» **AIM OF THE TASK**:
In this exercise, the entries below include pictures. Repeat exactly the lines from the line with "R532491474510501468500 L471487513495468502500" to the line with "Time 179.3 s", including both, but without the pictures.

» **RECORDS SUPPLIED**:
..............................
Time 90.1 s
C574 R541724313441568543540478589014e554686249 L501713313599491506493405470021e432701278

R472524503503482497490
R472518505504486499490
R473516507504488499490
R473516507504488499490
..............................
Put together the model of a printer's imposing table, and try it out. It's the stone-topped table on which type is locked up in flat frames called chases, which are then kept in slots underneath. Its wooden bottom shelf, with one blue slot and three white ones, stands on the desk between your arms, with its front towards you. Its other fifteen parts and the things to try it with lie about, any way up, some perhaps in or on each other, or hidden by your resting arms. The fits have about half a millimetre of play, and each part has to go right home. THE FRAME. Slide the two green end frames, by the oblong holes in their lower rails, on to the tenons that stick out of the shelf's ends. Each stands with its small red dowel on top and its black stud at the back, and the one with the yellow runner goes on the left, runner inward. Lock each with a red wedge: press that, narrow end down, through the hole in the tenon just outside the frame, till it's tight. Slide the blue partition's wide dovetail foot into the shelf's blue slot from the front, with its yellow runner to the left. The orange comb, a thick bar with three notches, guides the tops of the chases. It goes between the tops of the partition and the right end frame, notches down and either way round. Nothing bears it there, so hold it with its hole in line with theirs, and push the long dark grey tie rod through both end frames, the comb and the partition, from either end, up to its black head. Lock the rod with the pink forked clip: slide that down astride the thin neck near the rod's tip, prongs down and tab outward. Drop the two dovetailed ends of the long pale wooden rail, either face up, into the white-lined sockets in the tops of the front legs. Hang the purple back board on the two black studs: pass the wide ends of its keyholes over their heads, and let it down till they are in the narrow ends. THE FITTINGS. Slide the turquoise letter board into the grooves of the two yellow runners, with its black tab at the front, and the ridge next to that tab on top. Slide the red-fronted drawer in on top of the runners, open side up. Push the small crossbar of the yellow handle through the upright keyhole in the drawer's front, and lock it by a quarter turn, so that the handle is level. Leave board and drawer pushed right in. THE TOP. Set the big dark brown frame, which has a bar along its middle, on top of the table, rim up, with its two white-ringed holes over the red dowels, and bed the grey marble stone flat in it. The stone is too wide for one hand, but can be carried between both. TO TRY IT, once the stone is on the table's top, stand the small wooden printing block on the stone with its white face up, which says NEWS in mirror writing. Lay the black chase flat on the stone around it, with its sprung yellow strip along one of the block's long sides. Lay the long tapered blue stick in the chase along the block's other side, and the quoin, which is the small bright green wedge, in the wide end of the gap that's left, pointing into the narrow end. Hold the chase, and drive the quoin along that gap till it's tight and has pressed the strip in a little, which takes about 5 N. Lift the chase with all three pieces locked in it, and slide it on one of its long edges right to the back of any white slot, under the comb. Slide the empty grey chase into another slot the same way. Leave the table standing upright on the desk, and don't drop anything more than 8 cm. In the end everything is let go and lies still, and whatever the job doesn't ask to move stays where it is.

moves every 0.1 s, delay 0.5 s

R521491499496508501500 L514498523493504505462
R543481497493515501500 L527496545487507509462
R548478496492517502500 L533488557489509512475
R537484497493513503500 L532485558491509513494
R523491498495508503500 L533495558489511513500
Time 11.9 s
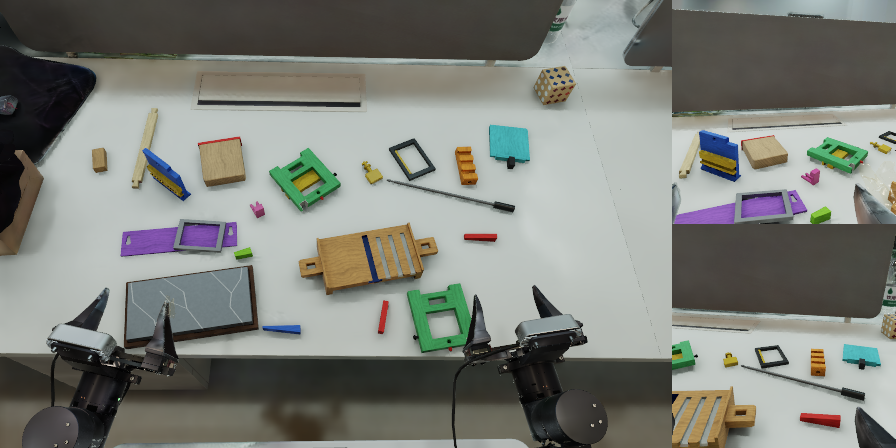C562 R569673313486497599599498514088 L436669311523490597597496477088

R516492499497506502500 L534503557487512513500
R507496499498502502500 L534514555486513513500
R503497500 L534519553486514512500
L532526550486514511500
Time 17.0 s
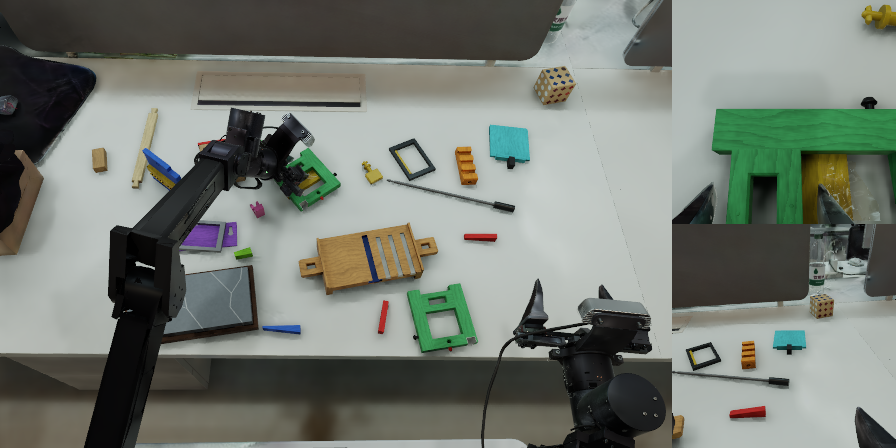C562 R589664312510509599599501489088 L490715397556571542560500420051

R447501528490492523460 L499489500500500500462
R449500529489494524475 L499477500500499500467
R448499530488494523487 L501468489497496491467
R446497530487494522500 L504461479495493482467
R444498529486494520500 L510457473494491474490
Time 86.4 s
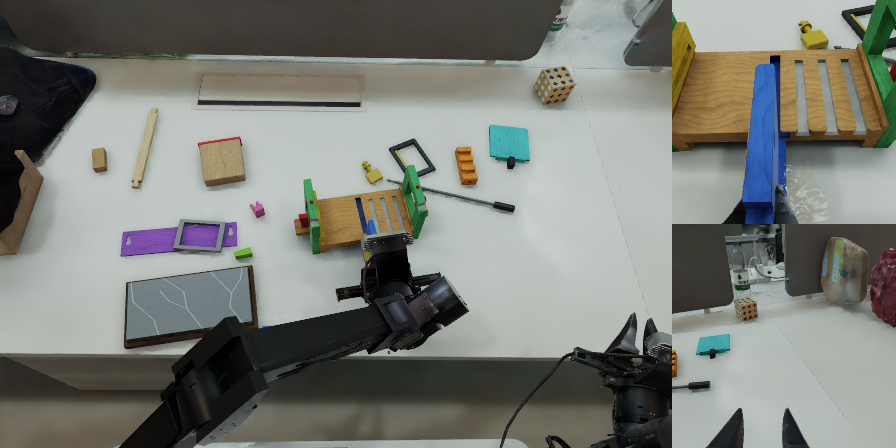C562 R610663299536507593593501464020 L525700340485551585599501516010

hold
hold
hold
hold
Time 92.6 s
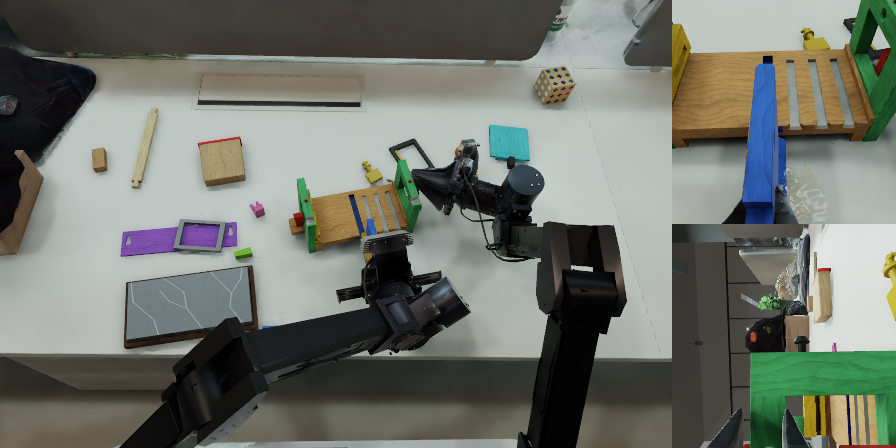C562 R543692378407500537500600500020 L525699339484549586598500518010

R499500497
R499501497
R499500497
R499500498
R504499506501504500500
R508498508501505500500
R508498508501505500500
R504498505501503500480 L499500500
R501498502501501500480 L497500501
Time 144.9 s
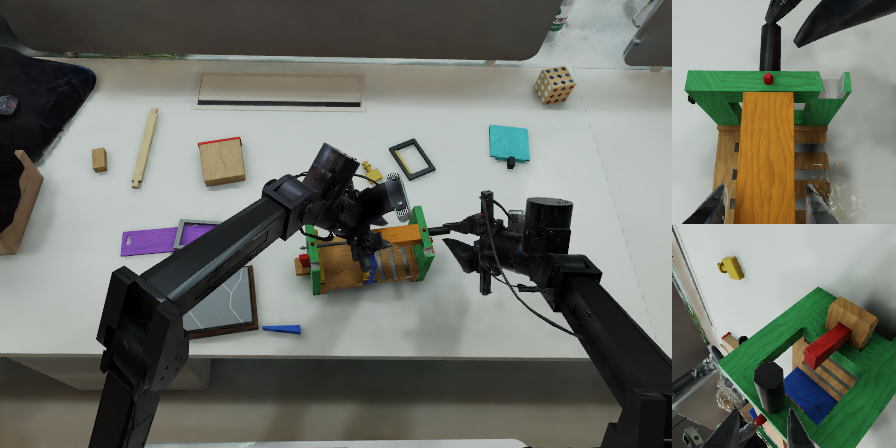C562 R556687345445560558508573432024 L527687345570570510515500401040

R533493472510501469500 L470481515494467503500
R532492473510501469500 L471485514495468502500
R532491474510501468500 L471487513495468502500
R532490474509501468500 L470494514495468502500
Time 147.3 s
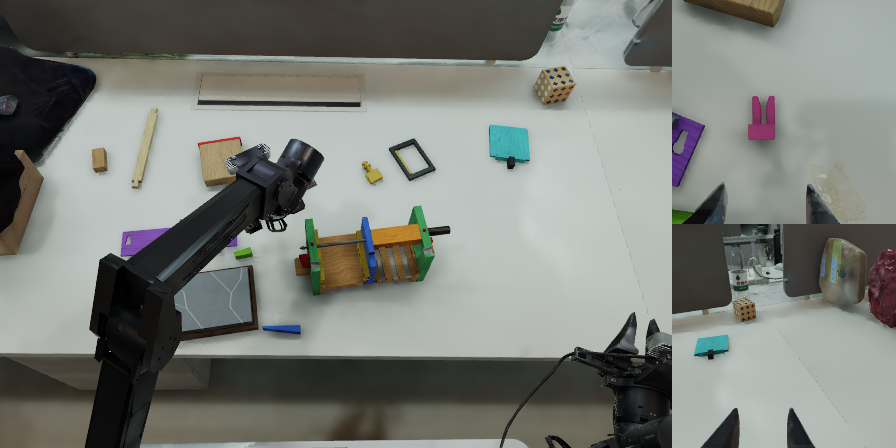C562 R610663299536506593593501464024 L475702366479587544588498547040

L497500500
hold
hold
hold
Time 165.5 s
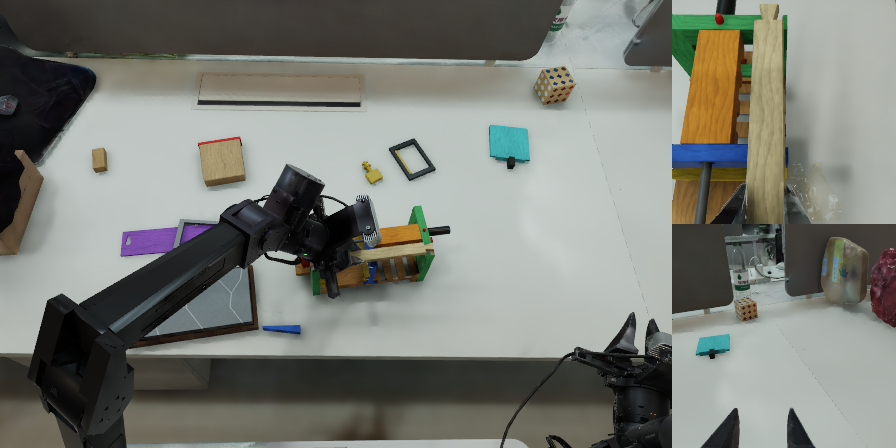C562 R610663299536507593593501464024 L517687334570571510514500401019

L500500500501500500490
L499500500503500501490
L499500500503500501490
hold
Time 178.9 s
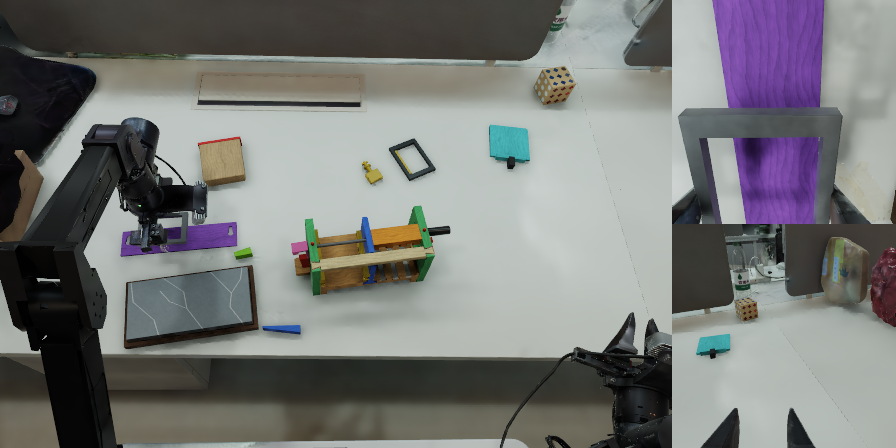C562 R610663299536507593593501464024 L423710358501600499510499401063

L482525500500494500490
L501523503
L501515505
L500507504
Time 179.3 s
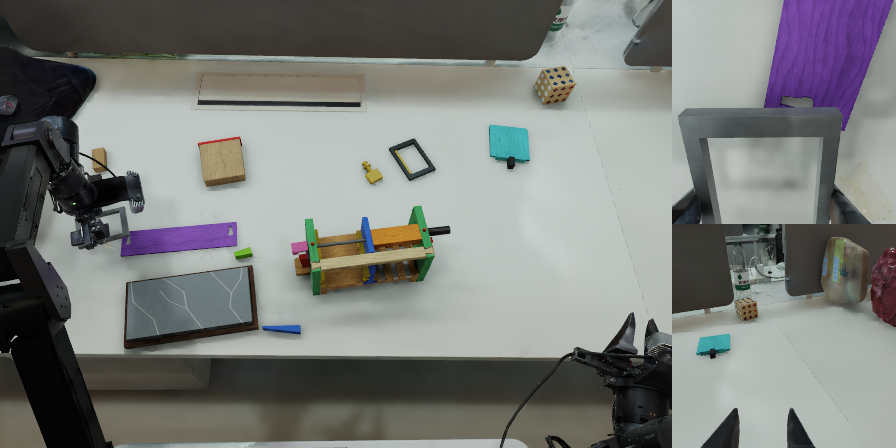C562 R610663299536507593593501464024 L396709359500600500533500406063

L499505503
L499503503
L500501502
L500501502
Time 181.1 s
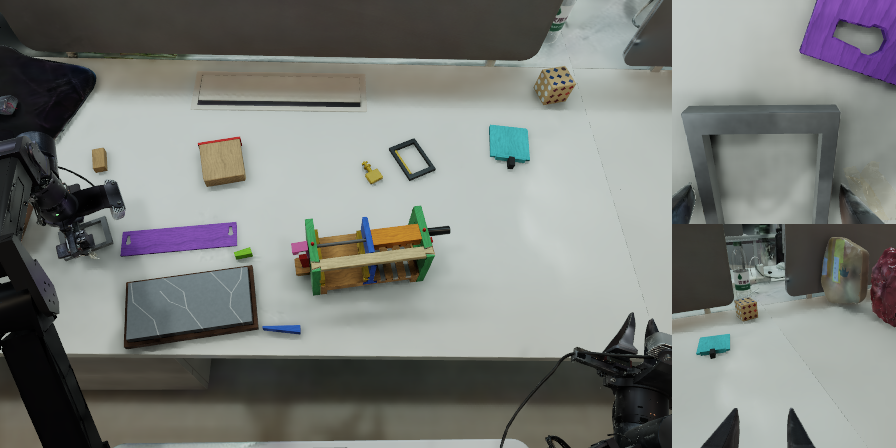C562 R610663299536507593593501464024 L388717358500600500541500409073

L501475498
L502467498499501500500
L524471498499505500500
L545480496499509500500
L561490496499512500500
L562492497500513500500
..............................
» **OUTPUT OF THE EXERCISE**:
R532491474510501468500 L471487513495468502500
R532490474509501468500 L470494514495468502500
Time 147.3 s
C562 R610663299536506593593501464024 L475702366479587544588498547040

L497500500
hold
hold
hold
Time 165.5 s
C562 R610663299536507593593501464024 L517687334570571510514500401019

L500500500501500500490
L499500500503500501490
L499500500503500501490
hold
Time 178.9 s
C562 R610663299536507593593501464024 L423710358501600499510499401063

L482525500500494500490
L501523503
L501515505
L500507504
Time 179.3 s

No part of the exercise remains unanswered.